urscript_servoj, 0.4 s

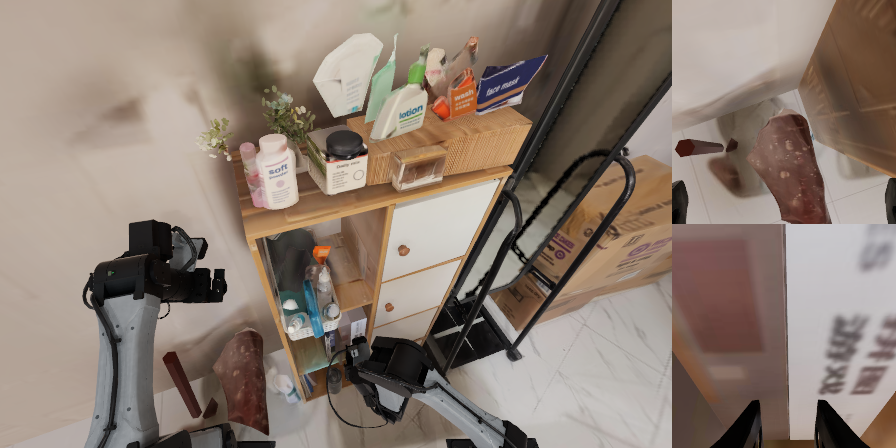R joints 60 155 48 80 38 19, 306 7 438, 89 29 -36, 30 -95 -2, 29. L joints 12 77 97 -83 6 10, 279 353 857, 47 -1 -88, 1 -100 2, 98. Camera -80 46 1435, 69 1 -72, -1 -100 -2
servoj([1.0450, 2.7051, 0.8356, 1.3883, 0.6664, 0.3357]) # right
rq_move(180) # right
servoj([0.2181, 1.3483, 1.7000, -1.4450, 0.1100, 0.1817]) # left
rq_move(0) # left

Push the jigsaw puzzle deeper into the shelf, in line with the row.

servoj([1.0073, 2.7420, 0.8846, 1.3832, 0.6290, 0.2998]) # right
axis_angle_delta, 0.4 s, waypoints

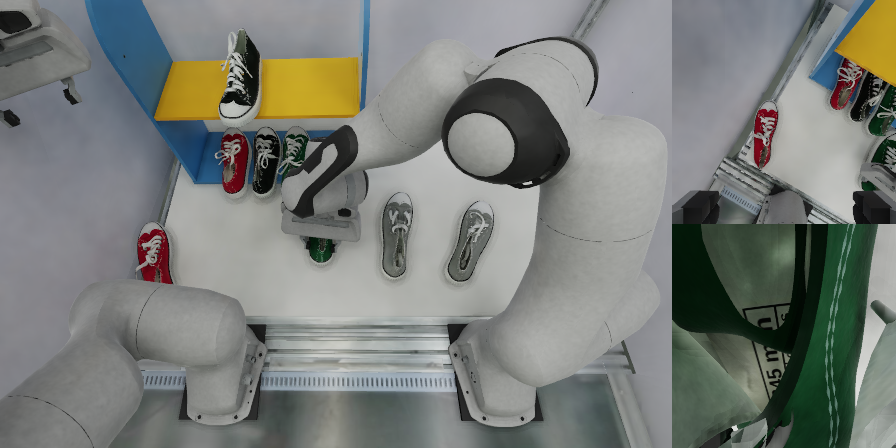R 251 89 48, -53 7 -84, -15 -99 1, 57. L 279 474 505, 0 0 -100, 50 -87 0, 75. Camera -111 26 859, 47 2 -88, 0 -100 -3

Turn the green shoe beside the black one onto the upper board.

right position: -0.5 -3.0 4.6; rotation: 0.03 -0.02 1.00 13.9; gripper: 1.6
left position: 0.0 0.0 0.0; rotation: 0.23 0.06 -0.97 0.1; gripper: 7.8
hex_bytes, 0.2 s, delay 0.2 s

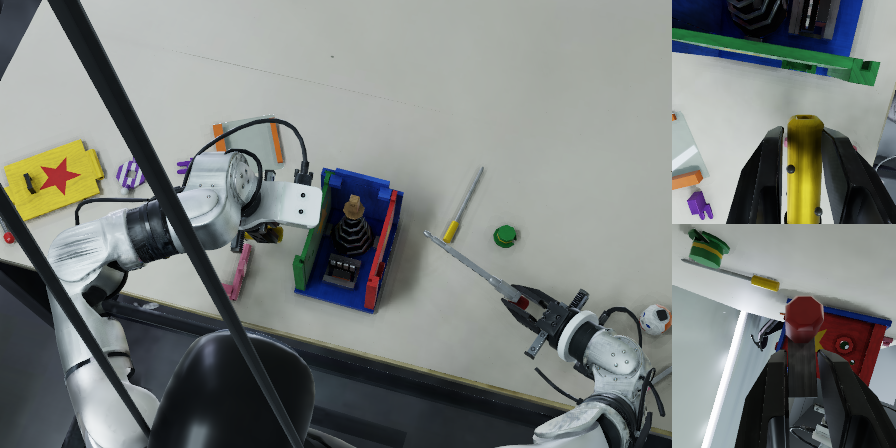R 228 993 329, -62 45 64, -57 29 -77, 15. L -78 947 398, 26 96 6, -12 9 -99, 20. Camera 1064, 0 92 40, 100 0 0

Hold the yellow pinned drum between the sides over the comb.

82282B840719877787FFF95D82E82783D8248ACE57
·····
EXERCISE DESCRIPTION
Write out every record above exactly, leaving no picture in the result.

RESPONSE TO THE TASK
urscript_servoj, 0.4 s

R joints 60 155 48 80 38 19, 306 7 438, 89 29 -36, 30 -95 -2, 29. L joints 12 77 97 -83 6 10, 279 353 857, 47 -1 -88, 1 -100 2, 98. Camera -80 46 1435, 69 1 -72, -1 -100 -2
servoj([1.0450, 2.7051, 0.8356, 1.3883, 0.6664, 0.3357]) # right
rq_move(180) # right
servoj([0.2181, 1.3483, 1.7000, -1.4450, 0.1100, 0.1817]) # left
rq_move(0) # left

Push the jigsaw puzzle deeper into the shelf, in line with the row.

servoj([1.0073, 2.7420, 0.8846, 1.3832, 0.6290, 0.2998]) # right
axis_angle_delta, 0.4 s, waypoints

R 251 89 48, -53 7 -84, -15 -99 1, 57. L 279 474 505, 0 0 -100, 50 -87 0, 75. Camera -111 26 859, 47 2 -88, 0 -100 -3

Turn the green shoe beside the black one onto the upper board.

right position: -0.5 -3.0 4.6; rotation: 0.03 -0.02 1.00 13.9; gripper: 1.6
left position: 0.0 0.0 0.0; rotation: 0.23 0.06 -0.97 0.1; gripper: 7.8
hex_bytes, 0.2 s, delay 0.2 s

R 228 993 329, -62 45 64, -57 29 -77, 15. L -78 947 398, 26 96 6, -12 9 -99, 20. Camera 1064, 0 92 40, 100 0 0

Hold the yellow pinned drum between the sides over the comb.

82282B840719877787FFF95D82E82783D8248ACE57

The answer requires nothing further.